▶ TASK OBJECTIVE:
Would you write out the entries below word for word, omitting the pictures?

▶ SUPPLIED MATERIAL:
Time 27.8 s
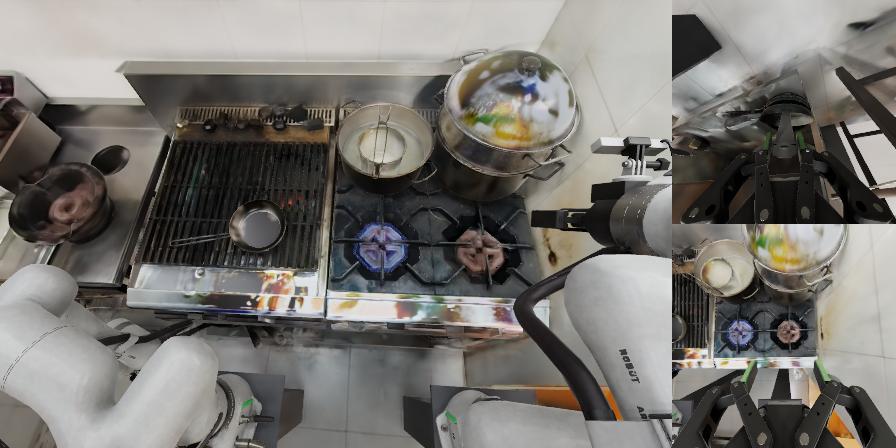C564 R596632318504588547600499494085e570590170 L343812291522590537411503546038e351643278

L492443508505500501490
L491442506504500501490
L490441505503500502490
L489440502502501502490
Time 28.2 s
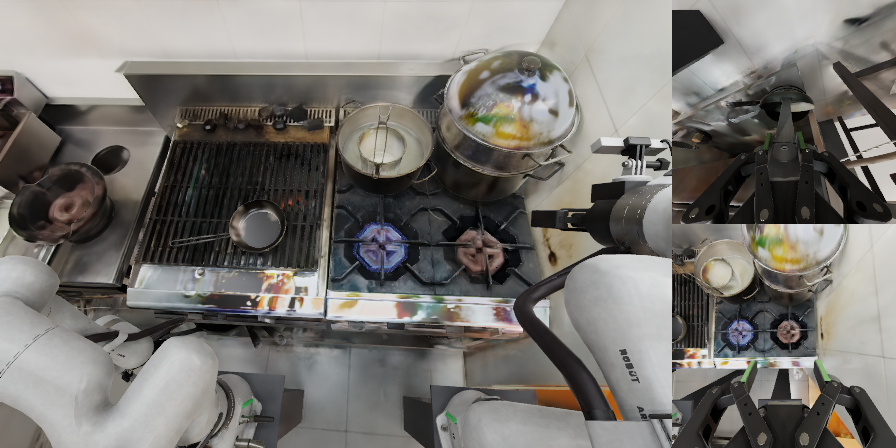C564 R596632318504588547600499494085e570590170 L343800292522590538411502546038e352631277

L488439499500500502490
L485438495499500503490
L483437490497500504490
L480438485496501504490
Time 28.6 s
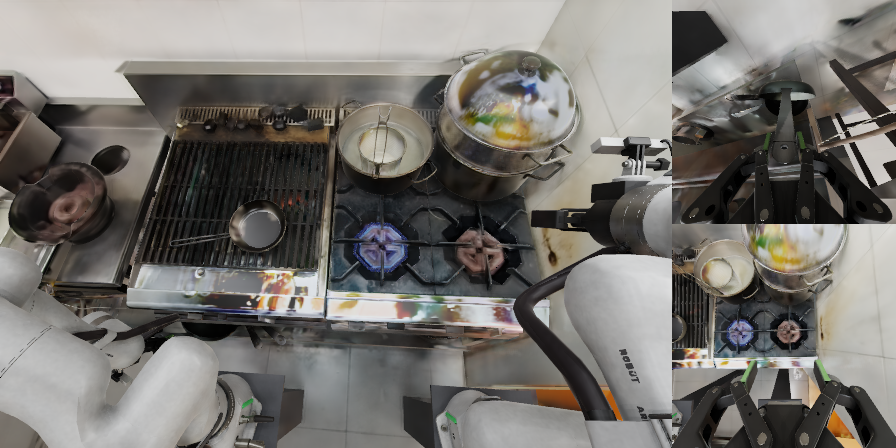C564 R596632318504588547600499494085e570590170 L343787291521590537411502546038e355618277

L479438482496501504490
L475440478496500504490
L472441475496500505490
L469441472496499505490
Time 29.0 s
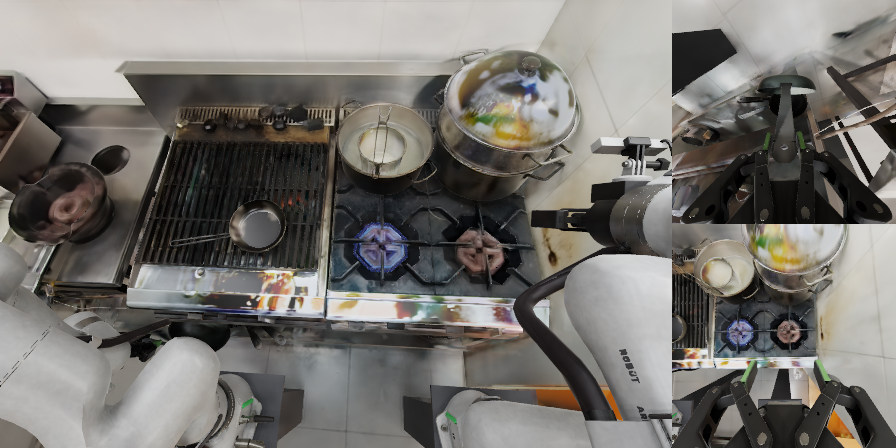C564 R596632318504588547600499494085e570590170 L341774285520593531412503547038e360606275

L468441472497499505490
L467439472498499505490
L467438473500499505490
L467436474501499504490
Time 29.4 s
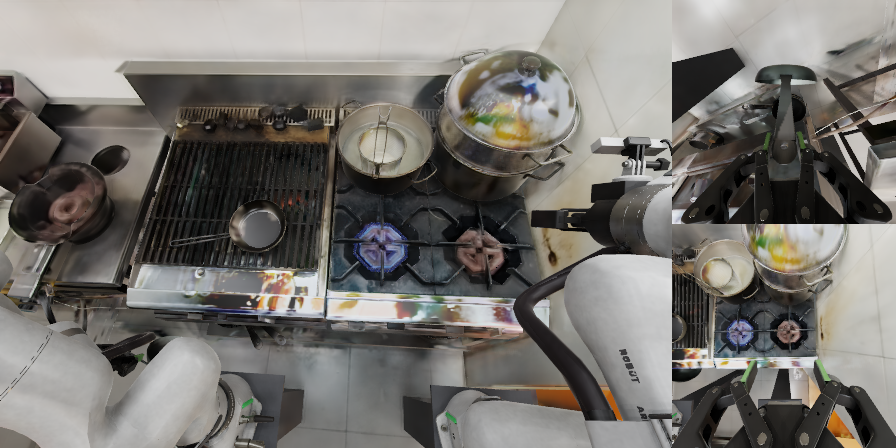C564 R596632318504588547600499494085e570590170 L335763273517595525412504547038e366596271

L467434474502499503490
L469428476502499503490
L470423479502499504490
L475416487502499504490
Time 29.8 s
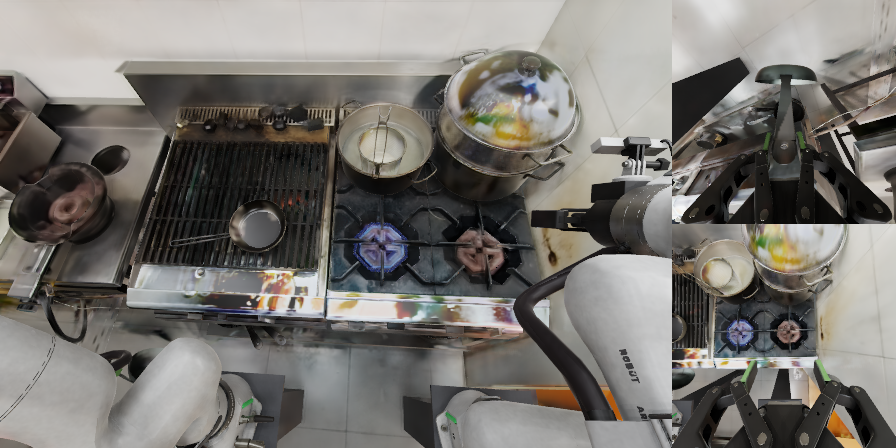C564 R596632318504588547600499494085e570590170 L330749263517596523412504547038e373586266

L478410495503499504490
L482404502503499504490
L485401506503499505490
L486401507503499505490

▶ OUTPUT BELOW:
Time 27.8 s
C564 R596632318504588547600499494085e570590170 L343812291522590537411503546038e351643278

L492443508505500501490
L491442506504500501490
L490441505503500502490
L489440502502501502490
Time 28.2 s
C564 R596632318504588547600499494085e570590170 L343800292522590538411502546038e352631277

L488439499500500502490
L485438495499500503490
L483437490497500504490
L480438485496501504490
Time 28.6 s
C564 R596632318504588547600499494085e570590170 L343787291521590537411502546038e355618277

L479438482496501504490
L475440478496500504490
L472441475496500505490
L469441472496499505490
Time 29.0 s
C564 R596632318504588547600499494085e570590170 L341774285520593531412503547038e360606275

L468441472497499505490
L467439472498499505490
L467438473500499505490
L467436474501499504490
Time 29.4 s
C564 R596632318504588547600499494085e570590170 L335763273517595525412504547038e366596271

L467434474502499503490
L469428476502499503490
L470423479502499504490
L475416487502499504490
Time 29.8 s
C564 R596632318504588547600499494085e570590170 L330749263517596523412504547038e373586266

L478410495503499504490
L482404502503499504490
L485401506503499505490
L486401507503499505490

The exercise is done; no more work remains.